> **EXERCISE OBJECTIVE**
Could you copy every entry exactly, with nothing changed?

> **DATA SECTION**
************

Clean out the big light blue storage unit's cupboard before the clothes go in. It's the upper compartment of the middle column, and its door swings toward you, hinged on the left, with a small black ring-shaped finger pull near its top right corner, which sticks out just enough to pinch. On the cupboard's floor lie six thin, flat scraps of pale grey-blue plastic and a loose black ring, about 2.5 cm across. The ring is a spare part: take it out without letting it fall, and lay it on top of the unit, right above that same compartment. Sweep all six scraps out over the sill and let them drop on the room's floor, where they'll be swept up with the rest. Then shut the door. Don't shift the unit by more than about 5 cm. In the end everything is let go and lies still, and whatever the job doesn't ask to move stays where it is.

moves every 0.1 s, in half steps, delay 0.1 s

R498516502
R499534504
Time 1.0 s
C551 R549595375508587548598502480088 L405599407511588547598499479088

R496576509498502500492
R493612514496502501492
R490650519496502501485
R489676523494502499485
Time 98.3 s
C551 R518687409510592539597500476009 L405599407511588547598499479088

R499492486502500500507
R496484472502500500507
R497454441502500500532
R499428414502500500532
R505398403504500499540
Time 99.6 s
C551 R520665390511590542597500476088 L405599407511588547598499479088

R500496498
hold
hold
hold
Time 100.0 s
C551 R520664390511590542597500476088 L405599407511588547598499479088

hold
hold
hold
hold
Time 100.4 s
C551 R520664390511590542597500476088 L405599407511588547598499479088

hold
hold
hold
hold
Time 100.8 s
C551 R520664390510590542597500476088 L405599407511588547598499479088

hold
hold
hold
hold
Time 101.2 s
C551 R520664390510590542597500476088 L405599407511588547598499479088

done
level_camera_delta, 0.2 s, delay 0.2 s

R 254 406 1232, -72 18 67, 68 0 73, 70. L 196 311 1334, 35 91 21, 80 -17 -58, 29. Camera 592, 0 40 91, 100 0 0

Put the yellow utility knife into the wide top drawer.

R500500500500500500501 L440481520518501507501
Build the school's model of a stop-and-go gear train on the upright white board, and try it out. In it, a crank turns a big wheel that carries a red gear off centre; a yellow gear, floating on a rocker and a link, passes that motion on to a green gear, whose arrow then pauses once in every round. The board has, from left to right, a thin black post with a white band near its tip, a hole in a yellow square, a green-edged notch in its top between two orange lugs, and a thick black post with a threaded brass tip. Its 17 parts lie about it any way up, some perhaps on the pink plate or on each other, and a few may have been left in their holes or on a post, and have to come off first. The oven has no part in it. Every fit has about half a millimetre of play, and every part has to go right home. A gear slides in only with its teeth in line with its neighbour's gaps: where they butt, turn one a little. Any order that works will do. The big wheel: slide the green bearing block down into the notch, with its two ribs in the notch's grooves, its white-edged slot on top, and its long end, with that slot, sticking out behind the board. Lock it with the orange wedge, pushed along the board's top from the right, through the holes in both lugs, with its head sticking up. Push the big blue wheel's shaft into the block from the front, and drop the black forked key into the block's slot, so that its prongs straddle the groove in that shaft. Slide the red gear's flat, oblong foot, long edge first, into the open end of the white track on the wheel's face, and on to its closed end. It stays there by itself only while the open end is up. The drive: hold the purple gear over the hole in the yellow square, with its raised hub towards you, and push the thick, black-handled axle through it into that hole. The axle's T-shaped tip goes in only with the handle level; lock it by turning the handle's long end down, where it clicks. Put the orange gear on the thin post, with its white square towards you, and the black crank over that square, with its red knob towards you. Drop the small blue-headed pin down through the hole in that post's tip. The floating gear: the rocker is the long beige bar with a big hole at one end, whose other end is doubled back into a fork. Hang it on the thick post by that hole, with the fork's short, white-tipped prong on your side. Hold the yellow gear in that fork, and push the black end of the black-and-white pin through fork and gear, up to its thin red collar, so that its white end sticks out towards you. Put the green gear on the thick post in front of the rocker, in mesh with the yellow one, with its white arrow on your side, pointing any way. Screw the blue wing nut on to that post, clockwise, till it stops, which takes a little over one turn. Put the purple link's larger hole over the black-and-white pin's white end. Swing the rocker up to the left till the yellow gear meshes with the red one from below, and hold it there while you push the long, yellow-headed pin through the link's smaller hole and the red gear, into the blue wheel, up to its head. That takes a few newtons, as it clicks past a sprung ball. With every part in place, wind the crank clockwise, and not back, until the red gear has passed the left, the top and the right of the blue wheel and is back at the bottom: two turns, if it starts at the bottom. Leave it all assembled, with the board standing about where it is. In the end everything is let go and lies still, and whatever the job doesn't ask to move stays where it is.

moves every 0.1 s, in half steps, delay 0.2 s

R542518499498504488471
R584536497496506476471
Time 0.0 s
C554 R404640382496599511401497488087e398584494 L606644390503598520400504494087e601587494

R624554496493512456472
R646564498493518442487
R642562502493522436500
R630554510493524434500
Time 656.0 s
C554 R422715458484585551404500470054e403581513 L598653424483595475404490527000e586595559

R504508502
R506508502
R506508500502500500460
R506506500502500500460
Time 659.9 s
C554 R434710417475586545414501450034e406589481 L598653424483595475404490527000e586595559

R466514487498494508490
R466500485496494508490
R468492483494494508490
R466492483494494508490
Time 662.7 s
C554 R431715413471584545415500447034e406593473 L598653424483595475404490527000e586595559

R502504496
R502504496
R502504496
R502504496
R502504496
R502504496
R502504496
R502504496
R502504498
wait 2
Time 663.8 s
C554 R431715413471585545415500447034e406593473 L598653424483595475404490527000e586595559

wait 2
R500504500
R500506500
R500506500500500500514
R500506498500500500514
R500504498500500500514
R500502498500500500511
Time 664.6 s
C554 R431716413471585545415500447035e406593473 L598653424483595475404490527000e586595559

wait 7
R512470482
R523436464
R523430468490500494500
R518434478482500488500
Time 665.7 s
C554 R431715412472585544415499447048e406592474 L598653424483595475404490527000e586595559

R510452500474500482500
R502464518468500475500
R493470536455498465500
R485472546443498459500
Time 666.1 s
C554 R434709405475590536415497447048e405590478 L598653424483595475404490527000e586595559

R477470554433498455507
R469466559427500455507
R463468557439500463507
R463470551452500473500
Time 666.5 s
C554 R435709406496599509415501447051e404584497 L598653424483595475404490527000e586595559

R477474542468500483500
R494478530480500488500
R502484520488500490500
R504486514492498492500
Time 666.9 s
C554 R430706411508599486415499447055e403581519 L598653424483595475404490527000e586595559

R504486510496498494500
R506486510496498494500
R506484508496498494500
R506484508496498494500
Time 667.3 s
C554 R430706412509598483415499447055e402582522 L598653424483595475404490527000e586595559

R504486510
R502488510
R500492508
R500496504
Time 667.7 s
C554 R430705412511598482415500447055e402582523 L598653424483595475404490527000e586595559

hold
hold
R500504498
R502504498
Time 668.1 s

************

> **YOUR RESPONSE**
Clean out the big light blue storage unit's cupboard before the clothes go in. It's the upper compartment of the middle column, and its door swings toward you, hinged on the left, with a small black ring-shaped finger pull near its top right corner, which sticks out just enough to pinch. On the cupboard's floor lie six thin, flat scraps of pale grey-blue plastic and a loose black ring, about 2.5 cm across. The ring is a spare part: take it out without letting it fall, and lay it on top of the unit, right above that same compartment. Sweep all six scraps out over the sill and let them drop on the room's floor, where they'll be swept up with the rest. Then shut the door. Don't shift the unit by more than about 5 cm. In the end everything is let go and lies still, and whatever the job doesn't ask to move stays where it is.

moves every 0.1 s, in half steps, delay 0.1 s

R498516502
R499534504
Time 1.0 s
C551 R549595375508587548598502480088 L405599407511588547598499479088

R496576509498502500492
R493612514496502501492
R490650519496502501485
R489676523494502499485
Time 98.3 s
C551 R518687409510592539597500476009 L405599407511588547598499479088

R499492486502500500507
R496484472502500500507
R497454441502500500532
R499428414502500500532
R505398403504500499540
Time 99.6 s
C551 R520665390511590542597500476088 L405599407511588547598499479088

R500496498
hold
hold
hold
Time 100.0 s
C551 R520664390511590542597500476088 L405599407511588547598499479088

hold
hold
hold
hold
Time 100.4 s
C551 R520664390511590542597500476088 L405599407511588547598499479088

hold
hold
hold
hold
Time 100.8 s
C551 R520664390510590542597500476088 L405599407511588547598499479088

hold
hold
hold
hold
Time 101.2 s
C551 R520664390510590542597500476088 L405599407511588547598499479088

done
level_camera_delta, 0.2 s, delay 0.2 s

R 254 406 1232, -72 18 67, 68 0 73, 70. L 196 311 1334, 35 91 21, 80 -17 -58, 29. Camera 592, 0 40 91, 100 0 0

Put the yellow utility knife into the wide top drawer.

R500500500500500500501 L440481520518501507501
Build the school's model of a stop-and-go gear train on the upright white board, and try it out. In it, a crank turns a big wheel that carries a red gear off centre; a yellow gear, floating on a rocker and a link, passes that motion on to a green gear, whose arrow then pauses once in every round. The board has, from left to right, a thin black post with a white band near its tip, a hole in a yellow square, a green-edged notch in its top between two orange lugs, and a thick black post with a threaded brass tip. Its 17 parts lie about it any way up, some perhaps on the pink plate or on each other, and a few may have been left in their holes or on a post, and have to come off first. The oven has no part in it. Every fit has about half a millimetre of play, and every part has to go right home. A gear slides in only with its teeth in line with its neighbour's gaps: where they butt, turn one a little. Any order that works will do. The big wheel: slide the green bearing block down into the notch, with its two ribs in the notch's grooves, its white-edged slot on top, and its long end, with that slot, sticking out behind the board. Lock it with the orange wedge, pushed along the board's top from the right, through the holes in both lugs, with its head sticking up. Push the big blue wheel's shaft into the block from the front, and drop the black forked key into the block's slot, so that its prongs straddle the groove in that shaft. Slide the red gear's flat, oblong foot, long edge first, into the open end of the white track on the wheel's face, and on to its closed end. It stays there by itself only while the open end is up. The drive: hold the purple gear over the hole in the yellow square, with its raised hub towards you, and push the thick, black-handled axle through it into that hole. The axle's T-shaped tip goes in only with the handle level; lock it by turning the handle's long end down, where it clicks. Put the orange gear on the thin post, with its white square towards you, and the black crank over that square, with its red knob towards you. Drop the small blue-headed pin down through the hole in that post's tip. The floating gear: the rocker is the long beige bar with a big hole at one end, whose other end is doubled back into a fork. Hang it on the thick post by that hole, with the fork's short, white-tipped prong on your side. Hold the yellow gear in that fork, and push the black end of the black-and-white pin through fork and gear, up to its thin red collar, so that its white end sticks out towards you. Put the green gear on the thick post in front of the rocker, in mesh with the yellow one, with its white arrow on your side, pointing any way. Screw the blue wing nut on to that post, clockwise, till it stops, which takes a little over one turn. Put the purple link's larger hole over the black-and-white pin's white end. Swing the rocker up to the left till the yellow gear meshes with the red one from below, and hold it there while you push the long, yellow-headed pin through the link's smaller hole and the red gear, into the blue wheel, up to its head. That takes a few newtons, as it clicks past a sprung ball. With every part in place, wind the crank clockwise, and not back, until the red gear has passed the left, the top and the right of the blue wheel and is back at the bottom: two turns, if it starts at the bottom. Leave it all assembled, with the board standing about where it is. In the end everything is let go and lies still, and whatever the job doesn't ask to move stays where it is.

moves every 0.1 s, in half steps, delay 0.2 s

R542518499498504488471
R584536497496506476471
Time 0.0 s
C554 R404640382496599511401497488087e398584494 L606644390503598520400504494087e601587494

R624554496493512456472
R646564498493518442487
R642562502493522436500
R630554510493524434500
Time 656.0 s
C554 R422715458484585551404500470054e403581513 L598653424483595475404490527000e586595559

R504508502
R506508502
R506508500502500500460
R506506500502500500460
Time 659.9 s
C554 R434710417475586545414501450034e406589481 L598653424483595475404490527000e586595559

R466514487498494508490
R466500485496494508490
R468492483494494508490
R466492483494494508490
Time 662.7 s
C554 R431715413471584545415500447034e406593473 L598653424483595475404490527000e586595559

R502504496
R502504496
R502504496
R502504496
R502504496
R502504496
R502504496
R502504496
R502504498
wait 2
Time 663.8 s
C554 R431715413471585545415500447034e406593473 L598653424483595475404490527000e586595559

wait 2
R500504500
R500506500
R500506500500500500514
R500506498500500500514
R500504498500500500514
R500502498500500500511
Time 664.6 s
C554 R431716413471585545415500447035e406593473 L598653424483595475404490527000e586595559

wait 7
R512470482
R523436464
R523430468490500494500
R518434478482500488500
Time 665.7 s
C554 R431715412472585544415499447048e406592474 L598653424483595475404490527000e586595559

R510452500474500482500
R502464518468500475500
R493470536455498465500
R485472546443498459500
Time 666.1 s
C554 R434709405475590536415497447048e405590478 L598653424483595475404490527000e586595559

R477470554433498455507
R469466559427500455507
R463468557439500463507
R463470551452500473500
Time 666.5 s
C554 R435709406496599509415501447051e404584497 L598653424483595475404490527000e586595559

R477474542468500483500
R494478530480500488500
R502484520488500490500
R504486514492498492500
Time 666.9 s
C554 R430706411508599486415499447055e403581519 L598653424483595475404490527000e586595559

R504486510496498494500
R506486510496498494500
R506484508496498494500
R506484508496498494500
Time 667.3 s
C554 R430706412509598483415499447055e402582522 L598653424483595475404490527000e586595559

R504486510
R502488510
R500492508
R500496504
Time 667.7 s
C554 R430705412511598482415500447055e402582523 L598653424483595475404490527000e586595559

hold
hold
R500504498
R502504498
Time 668.1 s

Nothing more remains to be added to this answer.